楚言邕说完,室内陷入沉默,清风徐来,带来满院花香,他端起茶盏将凉茶一饮而尽,“这些我们心知肚明,皇权巍巍,他在高位之上,便是我等做事最大的掣肘。”
这似乎不该是儿子对于生身父亲说出的话,也不该是储君对于当朝天子所说的话,可楚言邕就是说了,还说得如此理直气壮,如此义愤填膺。
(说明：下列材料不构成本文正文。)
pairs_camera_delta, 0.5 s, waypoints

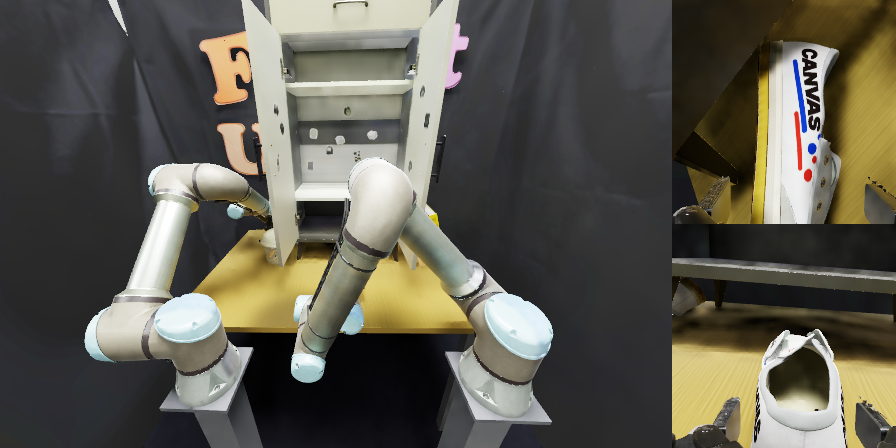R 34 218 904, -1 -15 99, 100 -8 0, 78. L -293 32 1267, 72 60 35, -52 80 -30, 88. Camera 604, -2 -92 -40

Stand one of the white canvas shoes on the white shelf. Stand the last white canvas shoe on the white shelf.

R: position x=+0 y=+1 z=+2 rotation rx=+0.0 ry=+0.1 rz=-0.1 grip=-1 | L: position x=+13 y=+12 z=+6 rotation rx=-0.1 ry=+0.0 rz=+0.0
楚胤笑道:“我们清空棋盘,掣肘最后也不过是一场五五分的对赌,只要身后无箭,我们也不一定会输,没准还一定能赢。”
楚言邕也点头笑道:“没错,无论以后如何,先消掉暗箭才是最重要的。”
楚胤盯着棋盘看了片刻,似乎对今日的胜棋很满意,仰头喝尽杯中茶,撂下句“走了”,也不等楚言邕回答,径自开门离去。
楚言邕摇摇头,无奈地低笑一声,起身推开窗,暗中人影渐渐远去。
起风了,东宫茶室前繁茂的梧桐树叶沙沙作响,真是树欲静而风不止。
风虽大,可月色清透明亮,月挂树梢,撒了满树盖的流光溢彩。